Divididos entre bebidas

Em casa ou no yam cha. São muitos os que mantêm a tradição de beber chá entre quatro paredes. Mas uma oferta cada vez mais diversificada tem retirado ao chá o estatuto de bebida do dia-a-dia. O café começa a ganhar terreno.

O Alberto não precisava de fazer anos, nem este precisava de ser o sétimo dia do Ano Novo Chinês. A família Gageiro encontra-se quase todos os fins-de-semana no yam cha – literalmente significa “beber chá” e é uma refeição tradicional do sul da China, que mistura pratos diferentes, acompanhados de chá. Este domingo é no Jardim das Borboletas, um novo restaurante na Taipa.

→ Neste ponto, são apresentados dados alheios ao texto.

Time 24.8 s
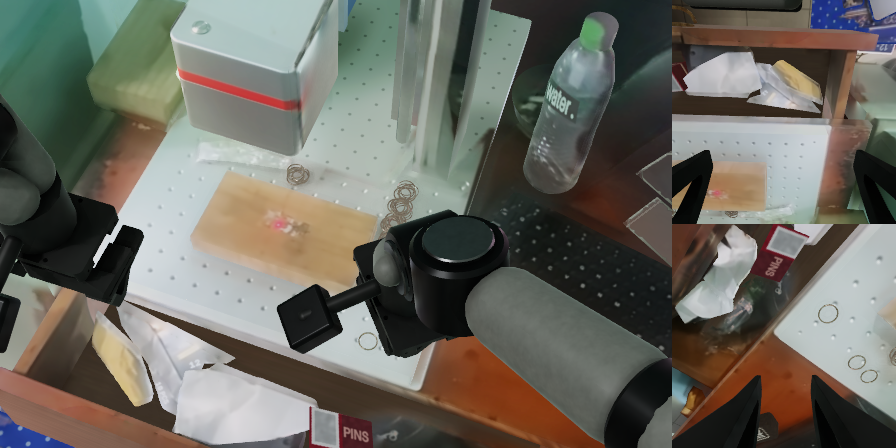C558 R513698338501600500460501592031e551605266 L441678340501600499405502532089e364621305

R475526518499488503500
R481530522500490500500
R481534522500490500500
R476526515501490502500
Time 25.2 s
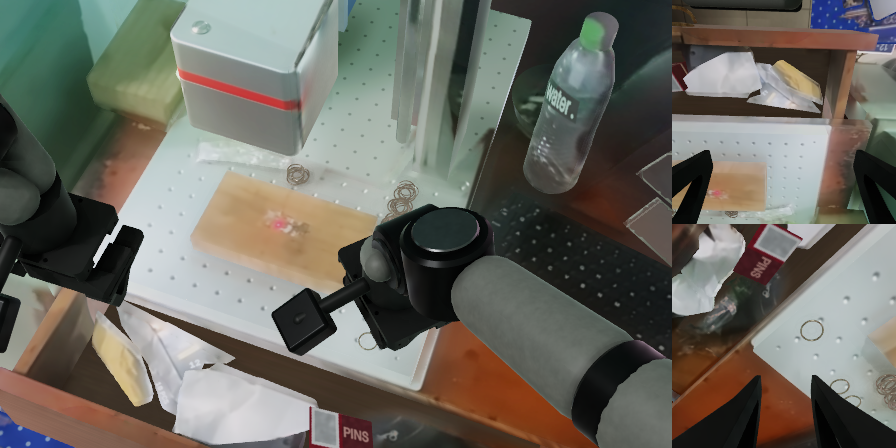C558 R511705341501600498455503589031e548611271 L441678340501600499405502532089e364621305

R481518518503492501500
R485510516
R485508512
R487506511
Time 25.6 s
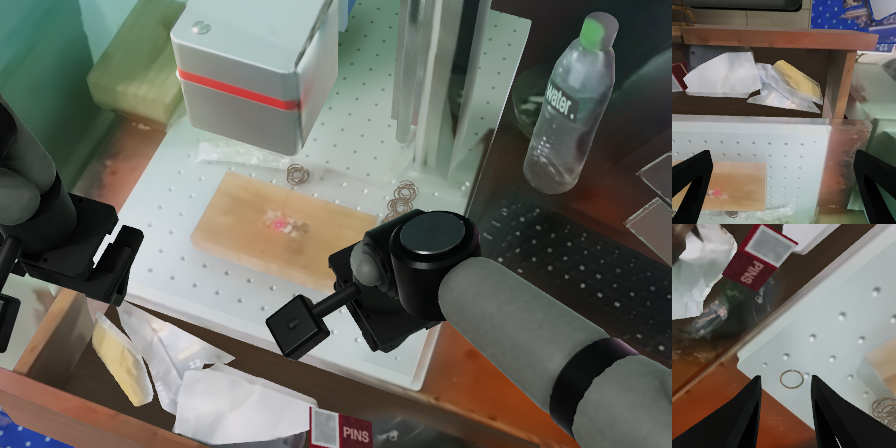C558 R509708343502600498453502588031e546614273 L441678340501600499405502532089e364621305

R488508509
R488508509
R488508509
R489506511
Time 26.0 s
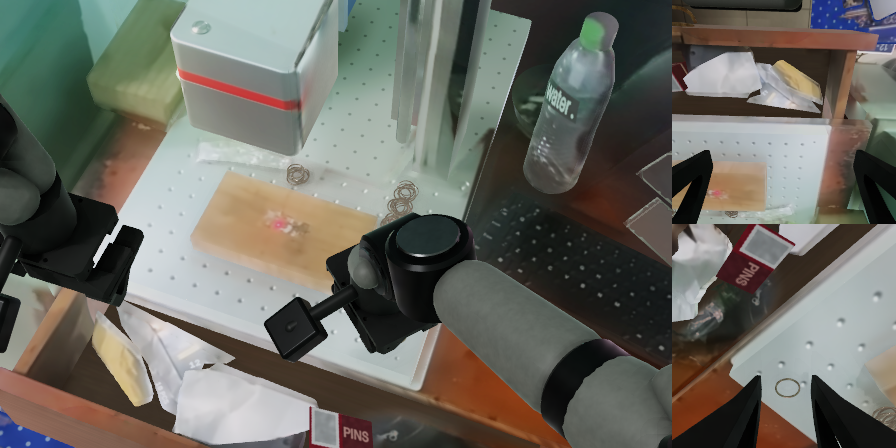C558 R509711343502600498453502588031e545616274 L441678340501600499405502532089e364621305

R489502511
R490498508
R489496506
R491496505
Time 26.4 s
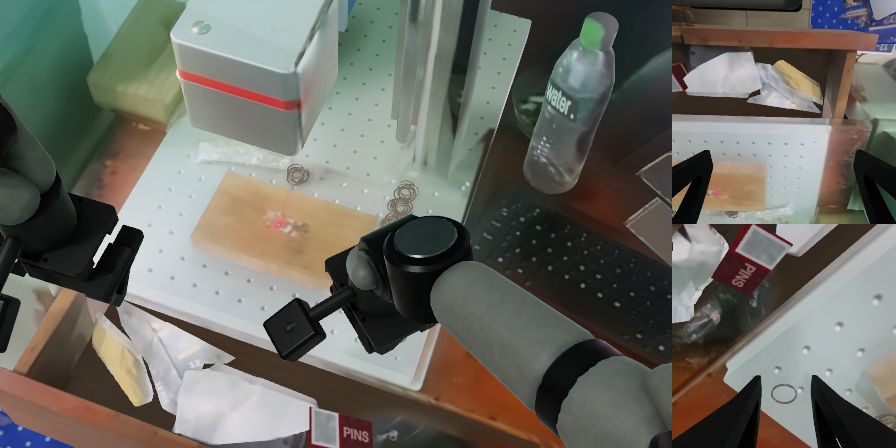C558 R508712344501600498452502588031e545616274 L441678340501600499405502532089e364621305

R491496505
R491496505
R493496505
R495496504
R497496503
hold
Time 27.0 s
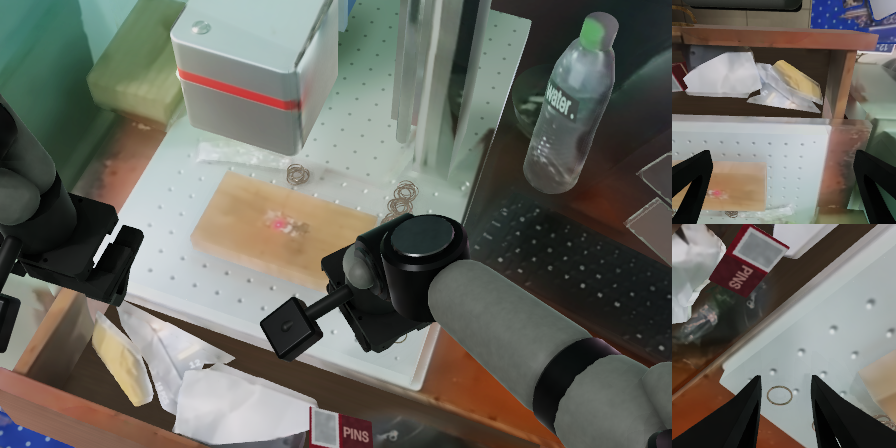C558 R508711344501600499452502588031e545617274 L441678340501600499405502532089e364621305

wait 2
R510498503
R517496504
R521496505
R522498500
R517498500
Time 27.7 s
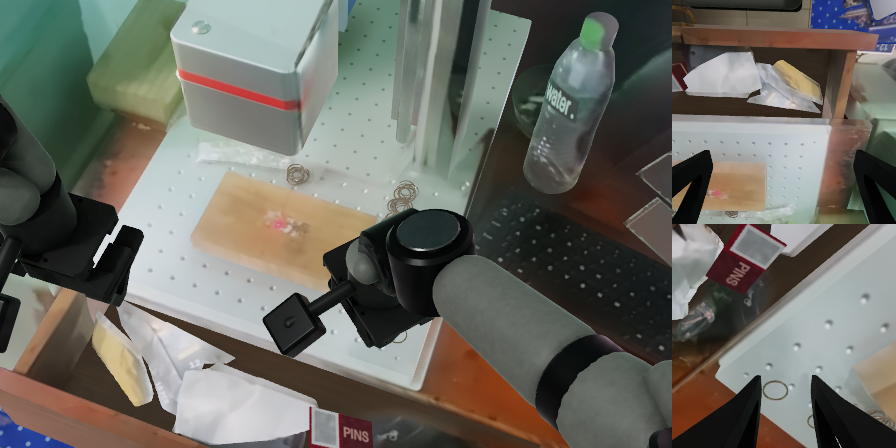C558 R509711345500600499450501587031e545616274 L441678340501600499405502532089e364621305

São seis irmãos; trouxeram os filhos, os netos. Numa das extremidades da mesa, está já sentada Lúcia Ng Gageiro. O cabelo curto, volumoso e branco-neve deixa logo adivinhar que se trata da matriarca da família. Lúcia nasceu no Interior da China, chegou menina a Macau, casou-se com um português. Completa aqui as quatro gerações desta família chinesa e portuguesa, que se senta à volta de duas grandes mesas circulares. Levanta-se para cumprimentar com dois beijos.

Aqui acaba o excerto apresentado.